To provide evidence for the effectiveness of care provided, and to receive reimbursement for services, the clinic continually reviews which outcomes should be measured. Aside from individual outcomes for the infants and for the mothers, the clinic seeks to measure dyadic outcomes, such as health utilization outcomes, (i.e. flexible appointments), bonding, attachment, and parenting skills. Since these outcomes are heavily based on qualitative data, they take time to measure.
Advice for Other Practices
In Massachusetts more than half of the mothers who experienced an opioid overdose within a year of giving birth had no indication of opioid use disorder in their charts. This data highlights how pediatricians have a unique opportunity to identify this vulnerable population during frequent visits for their infant in the first year of life and learn how to support them through recovery. Pediatric practices can start by evaluating their potential to providing multidisciplinary care. A solution adopted by the HOPE Clinic was to communicate, collaborate and partner with providers operating in different “silos”.

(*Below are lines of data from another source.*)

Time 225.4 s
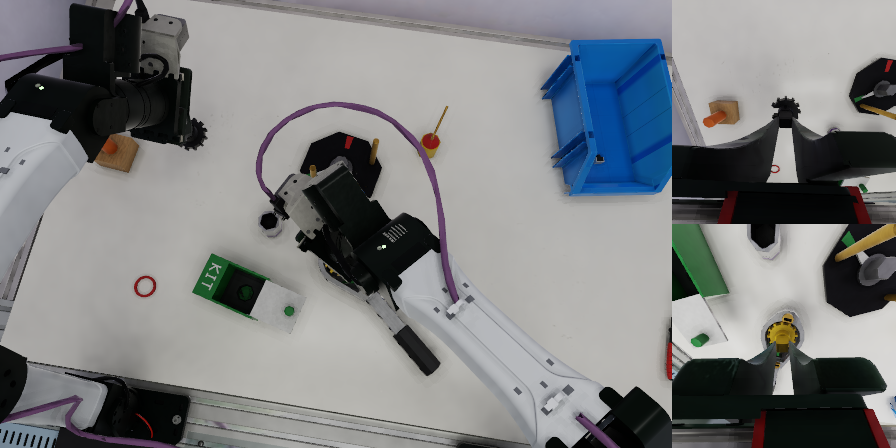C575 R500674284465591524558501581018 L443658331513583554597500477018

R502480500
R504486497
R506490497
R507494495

The team understands that caring for this vulnerable patient population is trauma work. The stress placed on providers themselves when caring for these families must be considered when building strong clinical teams. Each team member needs support to strengthen their own resiliency and manage secondary traumatic stress and compassion fatigue. A multidisciplinary team needs departmental champion a person who will support and lead the work across various departments. Additionally, it is also important to examine whether there are disparities in the care provided to patients from diverse ethnic and racial groups and minorities.